Subramanian stressed the need for the need for the administrative processes that sit behind these guidelines to be robust and user-friendly and “not cause further challenges to those seeking to comply”.
The Tax Institute said the TPB has been left in the challenging position of trying to make its guidance on the new rules practical while upholding the integrity of the law.
“We acknowledge that striking this balance is difficult and will likely be an iterative process that takes time,” said Robyn Jacobson, senior advocate at the Tax Institute.
The Tax Institute is concerned that registered tax practitioners will be left wondering how to apply the new law and when their actions or that of another registered agent constitute a transgression that meets the threshold beyond which they have a reporting obligation.
“There are serious concerns about the practicality of practitioners seeking legal advice on matters beyond the scope of a tax practitioner (notably criminal law) to comply with their obligations within the 30-day reporting period,” said Jacobson.
She noted that the draft guidance indicates whistleblower protection may be available for disclosures of misconduct by practitioners, in many cases, a reporting practitioner will not be an eligible whistleblower.
This may expose the reporting practitioner to potential loss or damage.
“Practitioners should be rightfully asking what their role actually is under the legislative provisions, and what it should be in an ideal world, in regulating each other in view of the TPB’s core role as regulator of the profession,” she said.
The Tax Institute said a post-implementation review of the new law in two to three years will be essential for determining whether the breach reporting provisions are properly achieving the intended policy outcomes.
Both the Tax Institute and Chartered Accountants ANZ plan to undertake detailed consultation with their members to identify further practical challenges and potential improvements to the TPB’s draft guidance.
CA ANZ said it will actively seek feedback from members and prepare a detailed submission and will collaborate with other relevant professional associations as part of this process.
“The key objective from CA ANZ’s perspective will be to develop with the TPB a shared, workable understanding of the circumstances where breach reporting should occur,” the association said.
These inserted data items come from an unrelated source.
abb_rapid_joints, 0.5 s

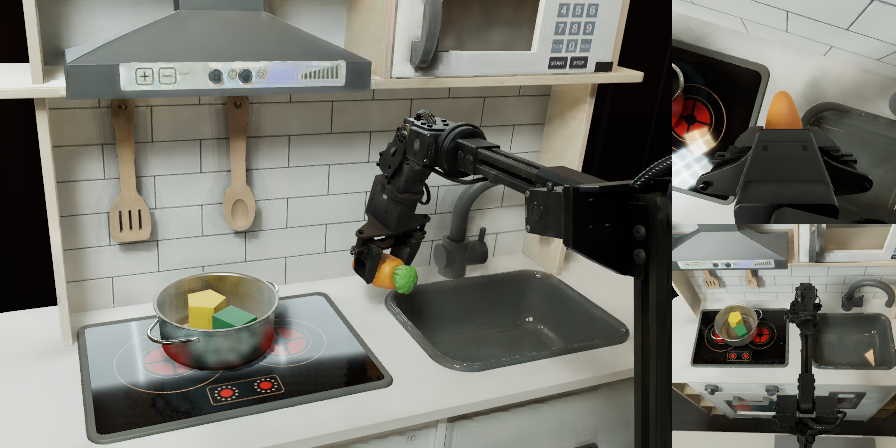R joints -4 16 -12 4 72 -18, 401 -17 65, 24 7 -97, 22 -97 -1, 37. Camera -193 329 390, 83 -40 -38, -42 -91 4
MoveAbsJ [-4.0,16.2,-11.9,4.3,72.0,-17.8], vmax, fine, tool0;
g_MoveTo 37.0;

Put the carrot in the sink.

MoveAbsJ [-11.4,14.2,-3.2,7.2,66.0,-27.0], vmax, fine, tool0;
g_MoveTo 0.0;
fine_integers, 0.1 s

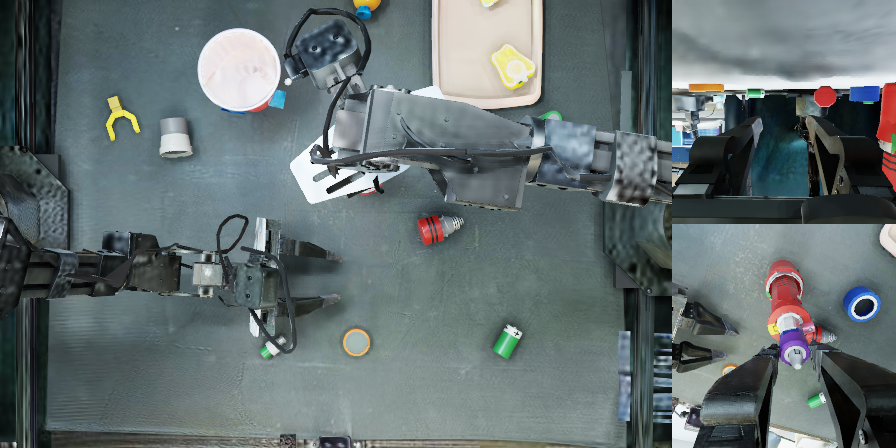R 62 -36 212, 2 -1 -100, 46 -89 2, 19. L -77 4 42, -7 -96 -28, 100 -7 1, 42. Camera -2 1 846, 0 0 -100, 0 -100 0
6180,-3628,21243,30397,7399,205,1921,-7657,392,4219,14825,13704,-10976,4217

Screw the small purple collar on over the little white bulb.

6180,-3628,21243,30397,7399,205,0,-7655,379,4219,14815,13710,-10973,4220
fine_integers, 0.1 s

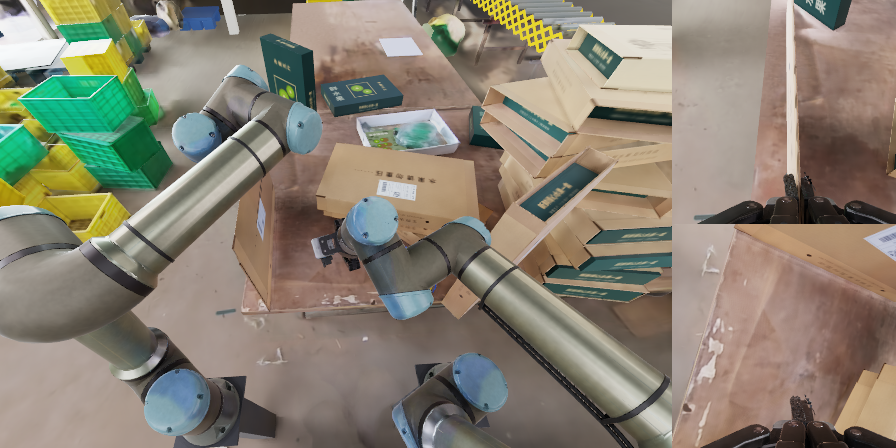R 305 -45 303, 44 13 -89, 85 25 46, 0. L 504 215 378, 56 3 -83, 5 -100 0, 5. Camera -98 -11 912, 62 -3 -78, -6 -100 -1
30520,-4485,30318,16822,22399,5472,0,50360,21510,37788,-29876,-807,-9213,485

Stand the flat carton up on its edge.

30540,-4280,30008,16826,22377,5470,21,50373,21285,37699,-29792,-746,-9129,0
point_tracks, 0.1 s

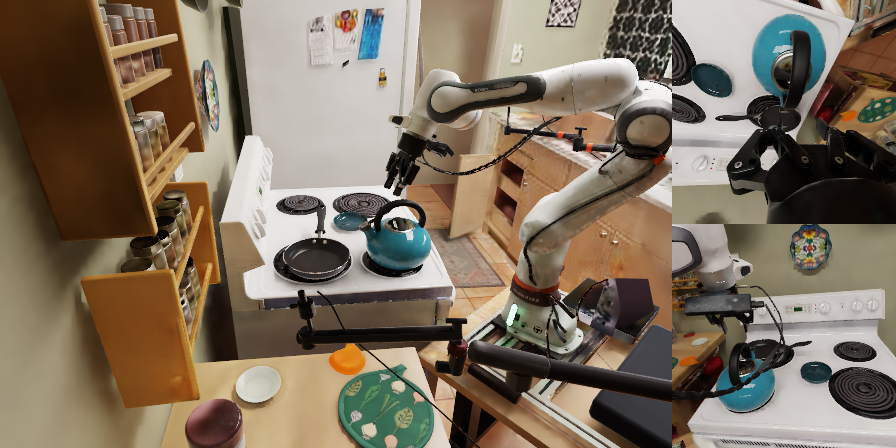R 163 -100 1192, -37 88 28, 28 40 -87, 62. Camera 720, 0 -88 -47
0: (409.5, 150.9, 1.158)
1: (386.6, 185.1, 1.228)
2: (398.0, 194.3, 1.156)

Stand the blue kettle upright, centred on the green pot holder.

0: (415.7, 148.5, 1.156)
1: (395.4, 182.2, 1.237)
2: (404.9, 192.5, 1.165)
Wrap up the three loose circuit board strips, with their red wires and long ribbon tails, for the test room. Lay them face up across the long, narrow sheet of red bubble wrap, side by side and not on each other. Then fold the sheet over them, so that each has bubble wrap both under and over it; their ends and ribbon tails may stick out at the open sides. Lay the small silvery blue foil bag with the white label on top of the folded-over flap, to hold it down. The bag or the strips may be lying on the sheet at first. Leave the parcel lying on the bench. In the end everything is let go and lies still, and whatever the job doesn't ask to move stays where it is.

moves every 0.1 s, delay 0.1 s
“As the TPB’s draft demonstrates, much will depend on the specific facts and circumstances encountered, and – in determining whether to report a suspected breach made by another tax agent – limitations on the level of understanding of what has occurred.”
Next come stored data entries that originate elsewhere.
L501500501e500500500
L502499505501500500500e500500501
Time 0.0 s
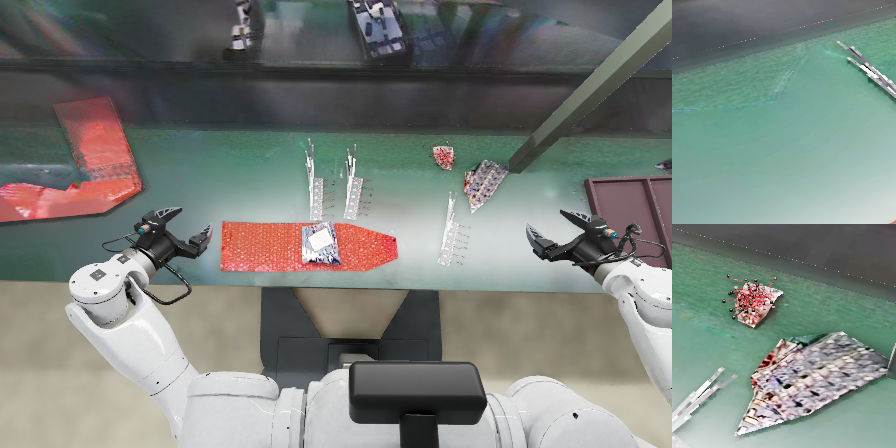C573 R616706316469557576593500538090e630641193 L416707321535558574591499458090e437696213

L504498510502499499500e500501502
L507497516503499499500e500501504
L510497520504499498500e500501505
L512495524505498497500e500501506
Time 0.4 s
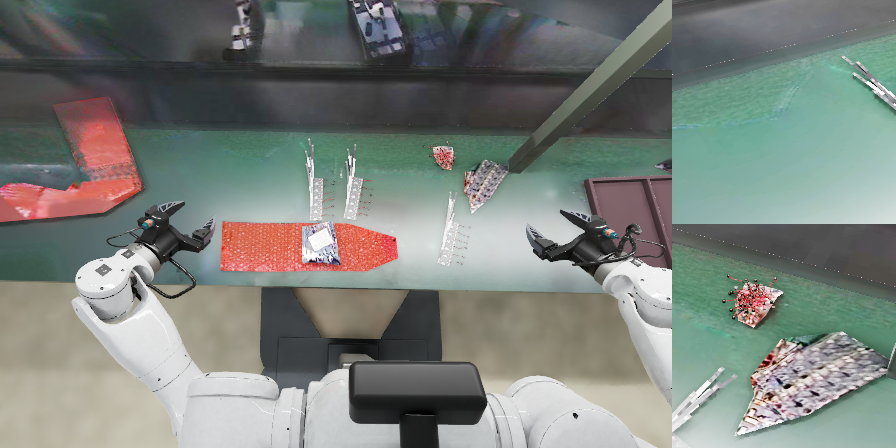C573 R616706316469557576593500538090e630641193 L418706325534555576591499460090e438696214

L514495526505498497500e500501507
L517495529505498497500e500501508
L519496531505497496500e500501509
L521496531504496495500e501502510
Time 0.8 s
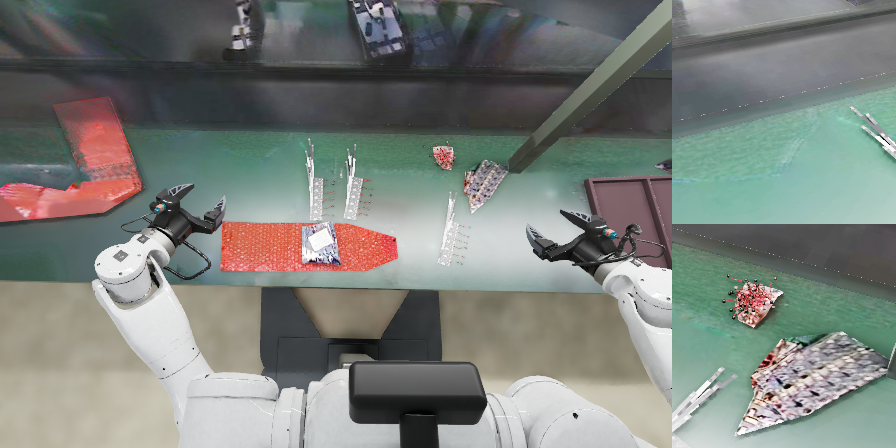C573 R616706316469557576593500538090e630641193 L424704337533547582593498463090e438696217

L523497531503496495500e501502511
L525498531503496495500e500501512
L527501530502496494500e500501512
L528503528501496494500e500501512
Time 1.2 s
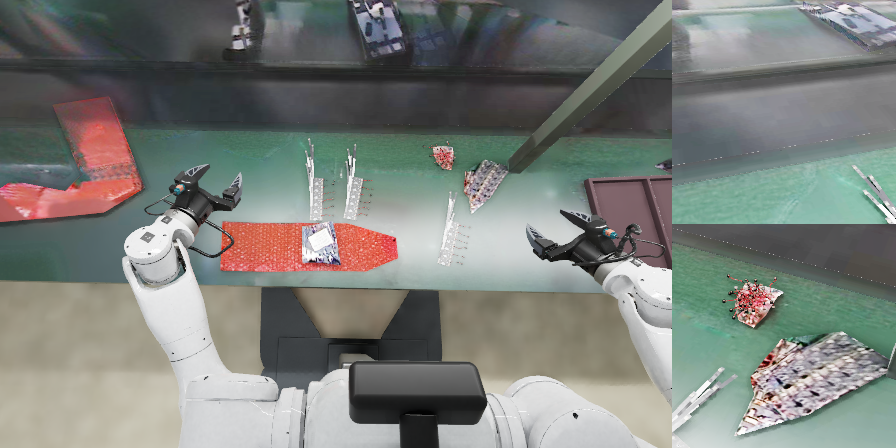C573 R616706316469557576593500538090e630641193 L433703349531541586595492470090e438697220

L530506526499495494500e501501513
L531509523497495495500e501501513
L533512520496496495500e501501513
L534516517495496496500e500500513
CA ANZ has also asked the Accounting Professional & Ethical Standards Board (APESB) to consider the inclusion of a similar qualified breach reporting obligation in APES110 and will be encouraging the APESB to consider the same type of practical implications as will be posed by the TPB’s draft guidance.
“CA ANZ will also be examining its own internal processes for managing any breach notifications which it receives as a recognised professional association under the Tax Agent Services Act 2009,” it said.
TPB Chair Peter de Cure AM said the guidance documents will help tax practitioners understand the additional breach reporting requirements that are aimed at not only maintaining but strengthening the integrity of the tax profession and tax system.
“By raising the professional and ethical standards of tax practitioners, breach reporting will improve the provision of tax practitioner services, enhance consumer protection, and increase community confidence in the integrity of the system that regulates those services and the tax industry,” he said.
De Cure said the TPB aims to take a pragmatic and risk-based approach to implementing the additional breach reporting obligations.
“We welcome feedback on our draft guidance to help shape our final position to ensure the guidance is practical and useful for tax practitioners in helping them understand and meet their obligations,” he said.